Er war im Wohnzimmer angekommen, wo seine Mutter noch in einer Blümchenschürze auf dem Plüschsofa saß und den Videotext durchforstete, auf der Suche nach etwas, das nicht zu finden war.

Ihm einen Kuss auf die Wange gebend setzte er seinen Bruder ab. Die Mutter drehte ihm den Kopf zu und hob die linke Augenbraue. „Es war ein Foul“, versuchte er sich zu rechtfertigen, „ein klares Foul.“

„Du hättest rechts vorbei gehen können.“

„Da waren noch zwei Verteidiger.“

„Die waren schon auf dem Weg nach innen.
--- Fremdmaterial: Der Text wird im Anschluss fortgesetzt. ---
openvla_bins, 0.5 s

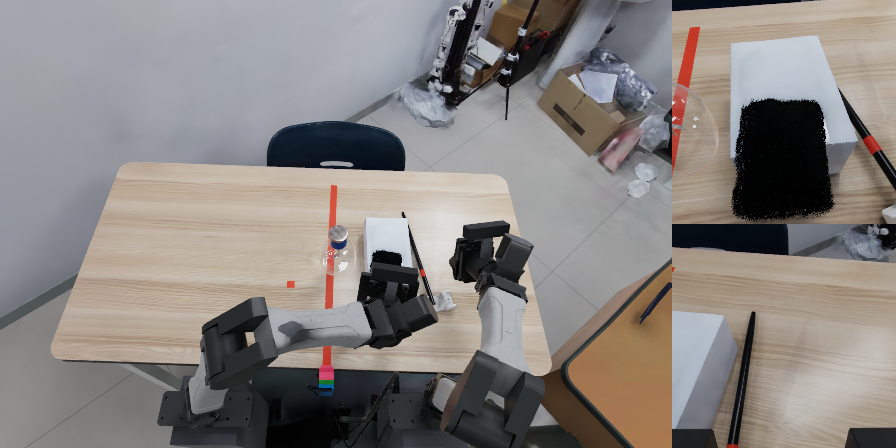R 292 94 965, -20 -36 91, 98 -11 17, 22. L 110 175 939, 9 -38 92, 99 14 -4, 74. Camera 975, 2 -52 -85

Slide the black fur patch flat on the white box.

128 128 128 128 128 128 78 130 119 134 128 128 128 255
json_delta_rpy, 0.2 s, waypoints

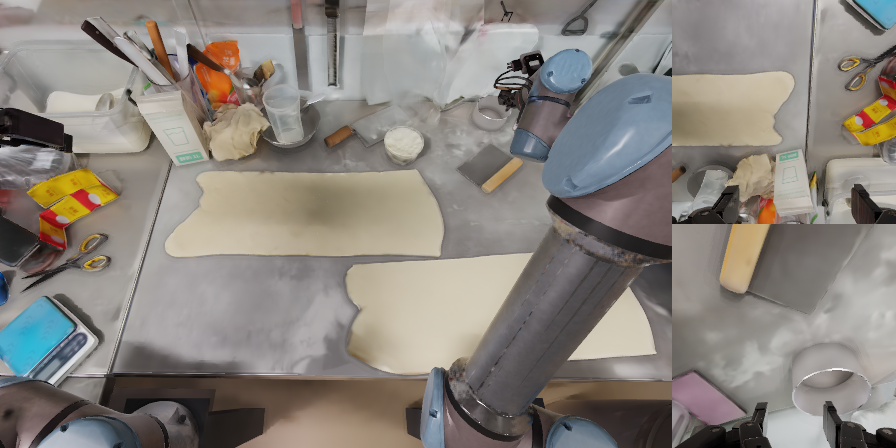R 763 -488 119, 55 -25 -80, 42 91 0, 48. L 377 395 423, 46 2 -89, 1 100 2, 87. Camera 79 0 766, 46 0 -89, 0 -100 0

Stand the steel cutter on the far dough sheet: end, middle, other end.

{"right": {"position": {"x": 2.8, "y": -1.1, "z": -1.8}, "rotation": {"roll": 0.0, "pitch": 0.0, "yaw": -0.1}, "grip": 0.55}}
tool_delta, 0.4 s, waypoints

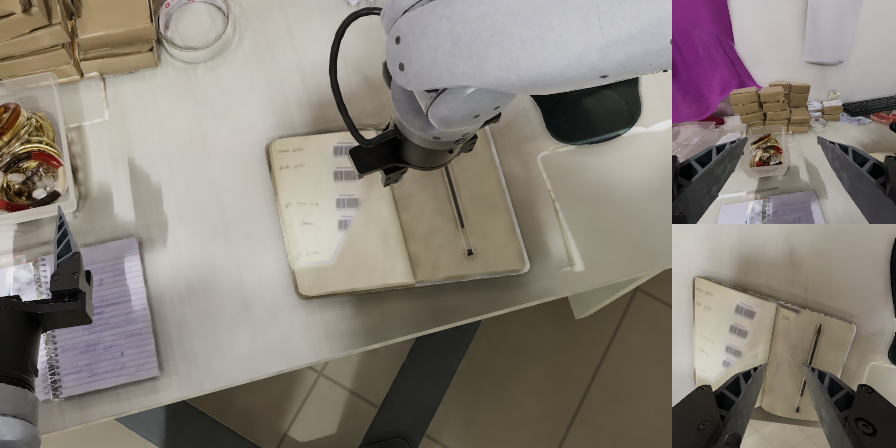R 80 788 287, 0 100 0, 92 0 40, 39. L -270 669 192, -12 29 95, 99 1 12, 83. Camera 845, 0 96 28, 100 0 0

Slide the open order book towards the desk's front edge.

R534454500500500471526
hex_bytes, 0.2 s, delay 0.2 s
Früher hättest du das gesehen.“

Früher war alles anders gewesen. Besser natürlich. „Mario Tor gemacht.“ Er bot dem Kleinen die Hand an: „Komm, wir gehen in die Küche.“

„Die Kartoffeln sind noch nicht fertig. Ich schaue noch das Abendspiel an.“

Mario seufzte und nahm seinen Bruder auf die Schulter. „Hopp, hopp, hopp, die Eisenbahn.“ Sie gingen durch die Terrassentür in den Garten, wo Ralph sich jubelnd vor das kleine Tor mit dem Aluminiumrahmen stellte und wild mit den Armen fuchtelte, so wie es die großen Torhüter machten. Mario überlegte sich manchmal, wie sein Leben aussehen würde, wenn sein Bruder kein Down-Syndrom hätte, ob er dann schon ausgezogen wäre und ein Leben wie die anderen führen würde. Er wusste ja, dass diese Gedanken nirgendwohin führten, aber manchmal schlichen sie sich einfach so ein in sein Gehirn. Er schoss einen leichten Ball in Ralphs Arme.

„Gehalten, gehalten, gehalten. Musst du besser machen, Mario.“

Also schoss er noch einmal und noch einmal, während drinnen die Kohlrouladen brutzelten und Mutter vor der Glotze hing.

„Gehalten, gehalten, gehalten.“

Eine Designerwohnung vielleicht und eine Designerfrau.

„Gehalten, gehalten, gehalten.“

Ein Leben, vielleicht.

„Gehalten.“

Er schoss, diesmal so wie vorhin im Spiel. Er sah seinen Schuss nicht, er sah irgendetwas anderes in einer unbekannten Ferne, doch als er wieder im Garten angekommen war, lag Ralph auf dem Boden und schrie und wälzte sich und hielt sich seine blutende Nase, während die Mutter mit einer universellen Muttergeste, nämlich den über dem Kopf zusammengeschlagenen Händen, hinausgebraust kam und jaulte.

Er konnte sich ein Lächeln nicht verkneifen. „Mario Tor gemacht“, flüsterte er, so leise, dass es niemand hören konnte.